REVANS, SAMUEL (1808–1888), colonist, the ‘father of the New Zealand press,’ was born in England in 1808 and brought up as a printer. He came into contact with Henry Samuel Chapman [q. v.], and emigrated with him in 1833 to Montreal, where he helped to start the ‘Daily Advertiser.’ Some indiscreet articles in the paper led him to leave Canada in 1837 and return to London, where he identified himself with the Wakefield scheme for the colonisation of New Zealand. In 1839 he was appointed secretary to the executive committee for inaugurating the settlement of Port Nicholson. In the same year he published in London the first numbers of the ‘New Zealand Gazette,’ and on 18 April 1840, soon after his arrival in the colony, brought it out in Wellington, being himself editor, printer, and publisher. He assisted with his own hands in building an office for the paper, which on 22 Aug. 1840 blossomed into the ‘New Zealand Gazette and Britannia Spectator.’ In 1843 he published at this office the first Wellington almanac. He was long remembered as a prominent figure in the early days of the Wellington settlement.
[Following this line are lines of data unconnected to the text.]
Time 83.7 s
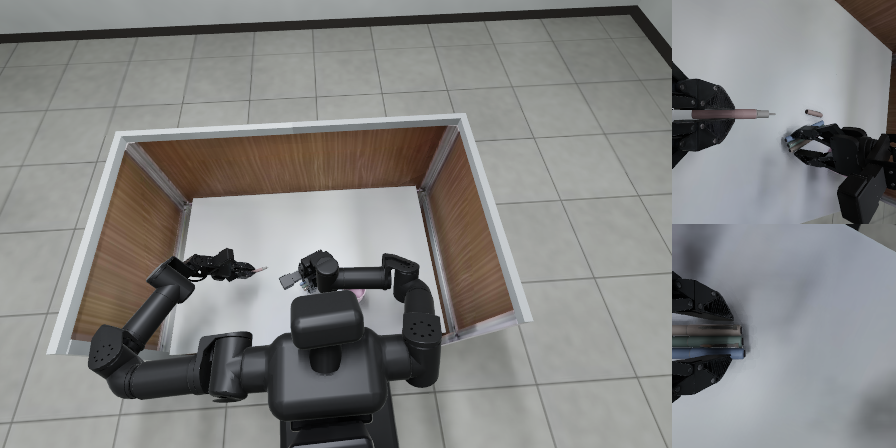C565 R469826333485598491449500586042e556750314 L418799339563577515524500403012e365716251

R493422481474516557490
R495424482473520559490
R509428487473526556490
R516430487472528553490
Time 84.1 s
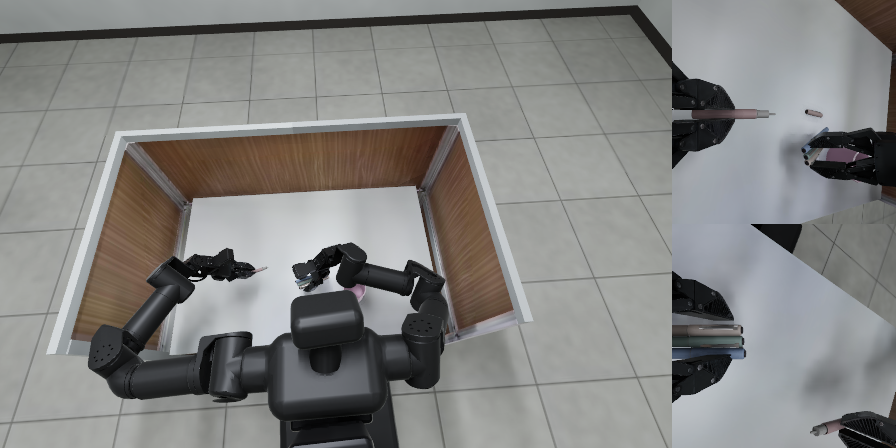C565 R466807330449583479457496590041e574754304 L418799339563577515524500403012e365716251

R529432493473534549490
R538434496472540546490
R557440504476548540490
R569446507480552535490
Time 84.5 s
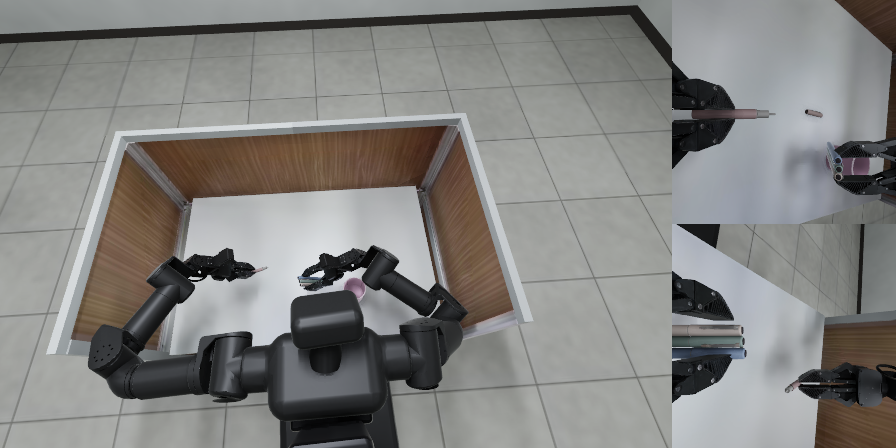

In 1847 Revans gave up his connection with journalism, removed to the Wairarapa, residing at Woodside, near Greytown, and took up land for sheep-farming in partnership with Captain Smith, R.N. An effort in 1851 to make a new settlement in California proved a failure, and after his return to sheep-farming in New Zealand, Revans and his partner held as much as fifty-five thousand acres. For a time he represented Greytown district both in the House of Assembly and in the Provincial Council. But he fell into pecuniary embarrassments, and died unmarried at Greytown on 15 July 1888, dependent on his friends.

[Wairapara Standard quoted by New Zealand Times, 17 July 1888; Mennell's Dict. of Australian Biography; New Zealand Parliamentary Papers.]